KickHimInTheCrotch · 24/07/2024 06:45

I always like these threads where people have moved to the UK and then spend all their energy complaining about it. Are we forcing people to move here and remain here now? Also there's no law that you have to feed your kid school dinners, you can send packed lunches, or even home school if you want to control everything they are exposed to at all times.

For most, normal, people we cook healthily at home, serve half decent breakfasts and try to encourage our kids to develop a balanced attitude to food, that includes some treats and occasional junk food but where they also learn about nutrition and healthy eating.

RosesAndHellebores · 24/07/2024 06:49

Completely agree with the above posts. When mine were at state primary they had packed lunches and they me cost more than school lunch would have. School lunches were beige.

Personally I thought when they were introduced that FSM across the board were a retrograde step because once something is free one can't complain - rather like the NHS.

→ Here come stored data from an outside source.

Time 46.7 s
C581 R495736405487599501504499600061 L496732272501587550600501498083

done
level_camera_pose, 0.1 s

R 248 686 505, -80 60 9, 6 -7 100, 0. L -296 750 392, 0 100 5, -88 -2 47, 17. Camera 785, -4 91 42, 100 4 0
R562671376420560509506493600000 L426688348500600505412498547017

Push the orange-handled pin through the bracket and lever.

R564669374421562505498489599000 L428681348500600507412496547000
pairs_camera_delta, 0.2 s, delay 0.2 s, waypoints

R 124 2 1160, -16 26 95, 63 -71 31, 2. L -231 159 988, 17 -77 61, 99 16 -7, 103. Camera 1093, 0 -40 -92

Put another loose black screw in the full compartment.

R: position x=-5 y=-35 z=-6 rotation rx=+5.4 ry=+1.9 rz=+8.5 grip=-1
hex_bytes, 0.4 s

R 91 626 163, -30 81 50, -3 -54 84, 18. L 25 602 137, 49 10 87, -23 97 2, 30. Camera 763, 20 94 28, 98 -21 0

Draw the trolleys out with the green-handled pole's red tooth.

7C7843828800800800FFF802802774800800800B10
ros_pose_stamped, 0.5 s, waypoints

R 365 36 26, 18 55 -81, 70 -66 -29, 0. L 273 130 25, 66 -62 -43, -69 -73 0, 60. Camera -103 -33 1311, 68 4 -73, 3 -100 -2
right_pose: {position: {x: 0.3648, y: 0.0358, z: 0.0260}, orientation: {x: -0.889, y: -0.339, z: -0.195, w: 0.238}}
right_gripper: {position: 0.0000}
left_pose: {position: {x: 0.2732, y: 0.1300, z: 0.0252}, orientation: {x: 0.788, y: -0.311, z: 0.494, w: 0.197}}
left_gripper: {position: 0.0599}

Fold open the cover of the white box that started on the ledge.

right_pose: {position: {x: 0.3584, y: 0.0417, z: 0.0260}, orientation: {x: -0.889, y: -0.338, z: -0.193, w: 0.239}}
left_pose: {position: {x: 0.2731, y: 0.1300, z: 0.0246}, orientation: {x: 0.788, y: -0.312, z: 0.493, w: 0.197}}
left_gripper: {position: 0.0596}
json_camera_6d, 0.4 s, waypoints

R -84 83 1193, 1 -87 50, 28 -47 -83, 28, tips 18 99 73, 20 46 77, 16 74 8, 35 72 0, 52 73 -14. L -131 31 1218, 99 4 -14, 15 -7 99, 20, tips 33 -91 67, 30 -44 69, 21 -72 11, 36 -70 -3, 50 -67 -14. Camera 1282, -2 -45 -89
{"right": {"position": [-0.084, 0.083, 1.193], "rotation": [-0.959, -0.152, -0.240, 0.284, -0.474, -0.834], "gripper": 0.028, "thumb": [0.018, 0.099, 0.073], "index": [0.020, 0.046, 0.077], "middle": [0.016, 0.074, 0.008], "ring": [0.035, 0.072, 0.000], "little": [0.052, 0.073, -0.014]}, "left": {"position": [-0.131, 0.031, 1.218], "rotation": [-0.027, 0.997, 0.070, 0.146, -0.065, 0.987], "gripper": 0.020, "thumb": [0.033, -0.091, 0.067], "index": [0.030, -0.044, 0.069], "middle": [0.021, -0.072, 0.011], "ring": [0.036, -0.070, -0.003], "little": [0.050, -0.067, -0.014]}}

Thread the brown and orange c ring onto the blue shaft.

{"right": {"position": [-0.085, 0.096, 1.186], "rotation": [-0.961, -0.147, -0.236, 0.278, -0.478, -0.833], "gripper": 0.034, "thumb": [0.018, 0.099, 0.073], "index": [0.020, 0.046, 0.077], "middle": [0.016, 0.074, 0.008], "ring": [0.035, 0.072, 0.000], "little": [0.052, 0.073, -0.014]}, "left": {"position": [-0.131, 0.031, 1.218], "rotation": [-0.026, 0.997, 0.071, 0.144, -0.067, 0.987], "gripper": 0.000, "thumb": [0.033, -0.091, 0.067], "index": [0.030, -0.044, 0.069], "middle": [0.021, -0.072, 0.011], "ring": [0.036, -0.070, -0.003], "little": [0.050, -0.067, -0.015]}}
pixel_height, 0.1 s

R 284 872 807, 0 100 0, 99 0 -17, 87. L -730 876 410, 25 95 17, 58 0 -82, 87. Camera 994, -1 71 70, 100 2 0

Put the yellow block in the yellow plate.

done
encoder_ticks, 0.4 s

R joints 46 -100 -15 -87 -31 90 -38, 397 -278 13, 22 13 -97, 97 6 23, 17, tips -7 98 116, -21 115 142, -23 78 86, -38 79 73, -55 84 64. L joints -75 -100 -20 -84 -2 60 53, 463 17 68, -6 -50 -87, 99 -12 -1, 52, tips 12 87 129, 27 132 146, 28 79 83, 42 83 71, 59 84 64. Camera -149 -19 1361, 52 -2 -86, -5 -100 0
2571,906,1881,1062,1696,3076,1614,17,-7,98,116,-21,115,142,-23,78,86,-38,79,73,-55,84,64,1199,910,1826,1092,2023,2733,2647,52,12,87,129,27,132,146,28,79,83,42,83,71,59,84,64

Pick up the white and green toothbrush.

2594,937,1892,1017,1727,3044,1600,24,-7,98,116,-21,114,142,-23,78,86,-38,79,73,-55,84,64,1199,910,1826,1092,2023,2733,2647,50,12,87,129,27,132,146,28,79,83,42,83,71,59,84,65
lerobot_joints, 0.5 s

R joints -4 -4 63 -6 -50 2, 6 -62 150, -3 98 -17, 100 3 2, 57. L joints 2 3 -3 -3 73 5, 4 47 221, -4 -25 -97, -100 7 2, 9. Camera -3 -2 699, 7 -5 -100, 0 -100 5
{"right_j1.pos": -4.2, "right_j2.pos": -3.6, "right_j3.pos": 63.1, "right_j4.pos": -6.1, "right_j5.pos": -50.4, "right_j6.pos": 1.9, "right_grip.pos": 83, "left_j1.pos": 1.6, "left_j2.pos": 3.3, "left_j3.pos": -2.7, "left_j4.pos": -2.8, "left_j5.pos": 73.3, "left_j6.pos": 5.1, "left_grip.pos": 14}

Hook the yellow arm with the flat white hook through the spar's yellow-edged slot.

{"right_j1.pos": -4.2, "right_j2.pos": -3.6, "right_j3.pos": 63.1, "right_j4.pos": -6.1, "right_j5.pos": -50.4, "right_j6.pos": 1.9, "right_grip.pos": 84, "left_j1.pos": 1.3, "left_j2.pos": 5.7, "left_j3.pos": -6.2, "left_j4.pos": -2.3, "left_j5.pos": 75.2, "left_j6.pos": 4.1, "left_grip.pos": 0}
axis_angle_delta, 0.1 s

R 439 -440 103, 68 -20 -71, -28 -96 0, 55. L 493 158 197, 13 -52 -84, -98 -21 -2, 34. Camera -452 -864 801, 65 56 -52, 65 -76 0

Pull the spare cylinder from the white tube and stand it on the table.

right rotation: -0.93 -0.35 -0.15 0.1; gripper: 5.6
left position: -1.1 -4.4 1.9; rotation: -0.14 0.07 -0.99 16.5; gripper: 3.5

When DS transferred to the independent sector the lunches were exceptional. They were, however, £4.50 per day in 2004. Nevertheless it was better value for money.

I recall complaining bitterly about school lunches in the 60's and my mother's response was "it doesn't matter because you get excellent food at home". The issue was and still is that some children don't.

LiquoriceAllsorts2 · 24/07/2024 06:49

JollyPinkFox · 23/07/2024 21:41

Even by hand the total manpower involved in making a normal loaf is minutes. Whilst proving most people don’t sit and wait but go and do something else. Honestly think it’s a sad state of affairs that people can’t be bothered even when it doesn’t require you to do anything much. This is all an education thing though. No proper nutrition or food tech in schools anymore

It requires you to be in the house though for sufficient time, if you are out at work alll day that may not be practical. How long will the whole process take in the evening?
its not necessarily about not being bothered, it’s about the best use of time.

Monkeyrules · 24/07/2024 07:01

I'm so pleased you put this thread on OP. I am British and am sick of emulsifiers in a range of products, meat that looks ever more pale and unappetising. I suppose the good thing is we have a range of vegetables in the supermarket.

I work full time and my evenings are spent chopping, boiling and roasting veg. It's hard work making lunches and dinner for dh, myself and 2 boys and a lot of my food is a struggle to be healthy, tasty and nutritional.

Do you have any links to recipes with decent food that's easy to prepare.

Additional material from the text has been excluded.